Family of Tesla Model X Fatality Hires Law Firm, Plans to Sue

Above Tesla Showroom Chiswick London

Above Tesla Showroom Chiswick London

On Wednesday, the National Transportation Safety Board revoked Tesla's status as a party in its investigation because the company violated an agreement prohibiting the release of investigative information to the public before the completion of a final report on the crash.

In statement Thursday, Tesla accused the government agency of being "more concerned with press headlines than actually promoting safety".

This comes after the NTSB said it revoked Tesla's party status in the investigation regarding the fatal crash involving one of Tesla's Model X cars. The agency is investigating the crash of a Model X that was running with Autopilot engaged when it slammed into a highway divider in Northern California last month, killing the driver. While Tesla and the NTSB sparred over the disclosures, a lawyer representing Huang's family said the survivors would "explore legal options" following the fatality. Tesla has released a statement disputing that the call in question was testy in nature, and also explaining why it withdrew from the investigation.

"(Our) preliminary review indicates that the navigation system of the Tesla may have misread the lane lines on the roadway, failed to detect the concrete median, failed to brake the vehicle, and drove the auto into the median", Minami said.

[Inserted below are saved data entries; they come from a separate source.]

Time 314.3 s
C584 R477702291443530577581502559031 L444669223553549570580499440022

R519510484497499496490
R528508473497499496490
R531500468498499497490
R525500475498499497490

"We made a decision to revoke Tesla's party status and informed Mr. Musk (Elon Musk, CEO of both SpaceX and Tesla) in a phone call last evening and via letter today", he added. Tesla claims it will file a complaint about the NTSB to Congress. Autopilot had warned the driver with both visual and audible notifications that he was to retake the wheel, Tesla said, having sifted through the car's logs from the time of the crash.

"However, we will not be sharing information about the findings with them", he said. Tesla said it wanted to "correct misleading claims that had been made about Autopilot". Tesla said it had made improvements in the system since the crash. Even if Tesla was, in fact, removed from the investigation, it wouldn't be unprecedented - Bloomberg notes that the feds have given other manufacturers the boot in the past for either making unauthorized statements or failing to provide sufficient information to the investigation. An NTSB spokesperson said the agency was "unhappy" with the company for disclosing details during the investigation. Tesla released its strongest statement yet blaming the driver, Walter Huang, for what happened, but his family and their new attorney are fighting back.

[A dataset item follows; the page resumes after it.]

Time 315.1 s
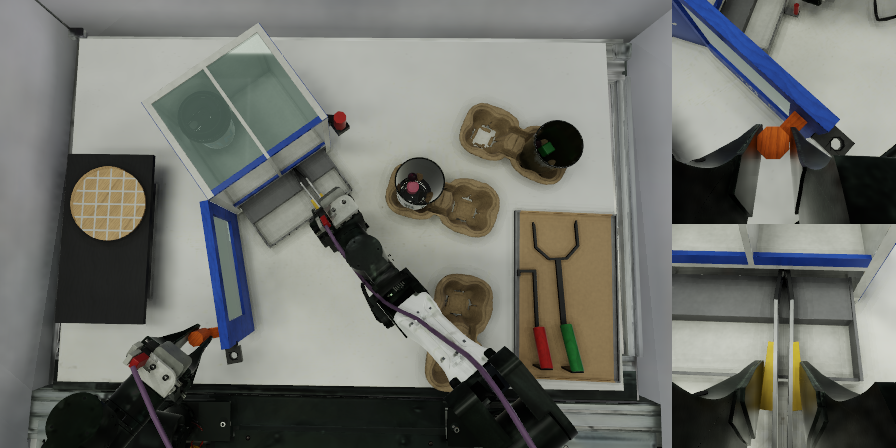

This driver also has Autopilot engaged, and you can see that the road markings disappear, which cause the vehicle to veer to the left, putting it on a path to crash into the center barrier.

In its statement Thursday, Tesla accused the NTSB of focusing on the "safest cars in America" while ignoring less-safe vehicles.

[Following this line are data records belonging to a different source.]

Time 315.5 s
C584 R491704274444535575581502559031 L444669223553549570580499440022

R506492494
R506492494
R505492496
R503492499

In February, Musk told analysts that Tesla is aiming for production capacity of 1 million Model Y vehicles per year.

The company confirmed one week later that Huang was using Autopilot during the crash, and that the data recorded showed that his hands were not detected on the wheel in the six seconds before the impact.

Musk has previously griped about the NTSB's involvement, saying it's up to the National Highway Traffic Safety Administration (NHTSA), not the NTSB, to regulate the auto industry.